Study finds, Preventing Acute Kidney Injury and Hypotension
This body created a plan to manage and improve outcomes for all THA and TKA patients, based on pre- and postoperative risk factors associated with the development of acute kidney damage (AKI). This report illustrates the protocol's ongoing success and growth to reduce AKI and hypotension in patients with elective total arthroplasty.

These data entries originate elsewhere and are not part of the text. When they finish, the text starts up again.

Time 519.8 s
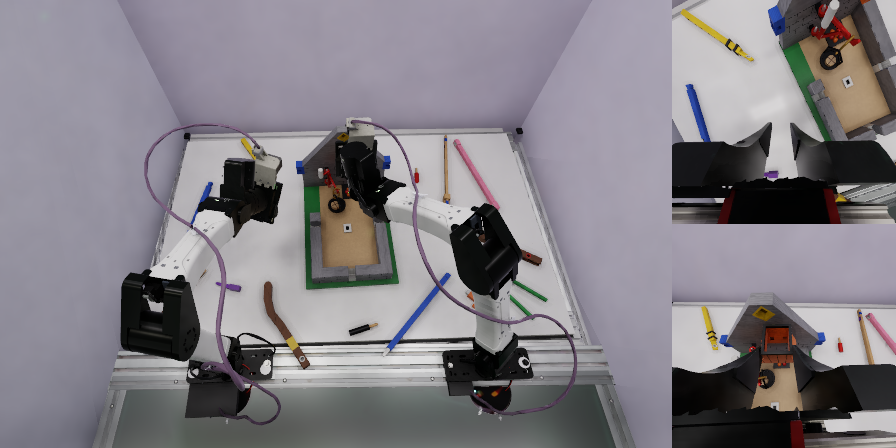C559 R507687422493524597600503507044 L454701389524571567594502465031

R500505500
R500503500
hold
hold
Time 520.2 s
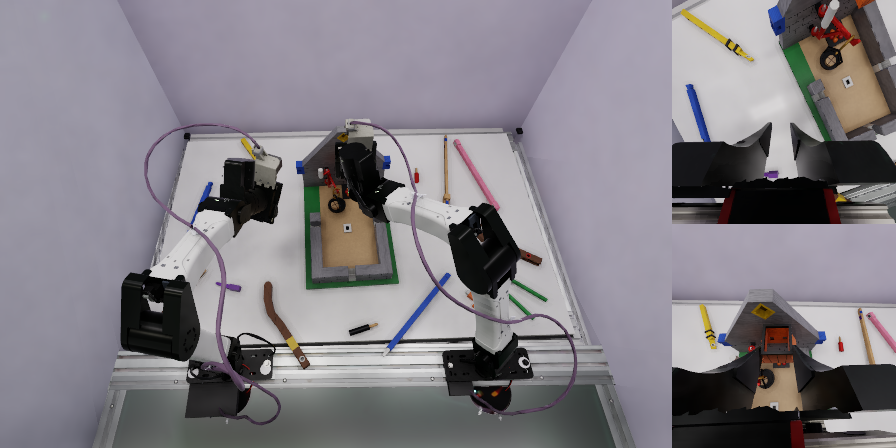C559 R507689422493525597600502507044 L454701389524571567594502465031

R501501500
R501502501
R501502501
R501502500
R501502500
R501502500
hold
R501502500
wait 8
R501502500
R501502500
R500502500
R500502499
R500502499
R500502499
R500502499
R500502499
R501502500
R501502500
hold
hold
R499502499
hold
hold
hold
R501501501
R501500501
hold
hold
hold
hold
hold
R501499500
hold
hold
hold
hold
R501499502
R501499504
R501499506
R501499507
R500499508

A multidisciplinary team comprising orthopaedic surgeons, nephrologists, anesthesiologists, cardiologists, and internal medicine hospitalists created a comprehensive protocol aimed at decreasing complications after elective joint arthroplasty and improving clinical outcomes across multiple hospitals. Patient demographics, hospital length of stay, readmission rates, mortality, and postoperative AKI and hypotension incidences were recorded and compared between preprotocol phase I (initial protocol implementation) and phase II (protocol expansion across 10 hospitals) patient cohorts.

--Overall, 3,222 patients over 56 months and 10 hospitals were included.

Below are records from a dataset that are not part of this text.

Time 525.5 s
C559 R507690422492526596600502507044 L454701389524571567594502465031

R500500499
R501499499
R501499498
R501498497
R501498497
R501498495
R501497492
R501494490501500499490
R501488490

--Our phase II AKI rate (0.6%) was significantly lower than our preprotocol rate (6.2%) and statistically similar to our phase I rate (1.2%).

--Our hypotension rate in phase II (6.8%) was significantly lower than our preprotocol rate (12.7%) but statistically similar to our phase I rate (5.9%).

--Furthermore, a significant decrease was observed in hospital length of stay over time, but no difference was observed in readmission and mortality rates over time.

This study provides a multidisciplinary, thorough and successful approach for managing and reducing AKI and hypotension rates in a wide range of patient groups across various hospital centres.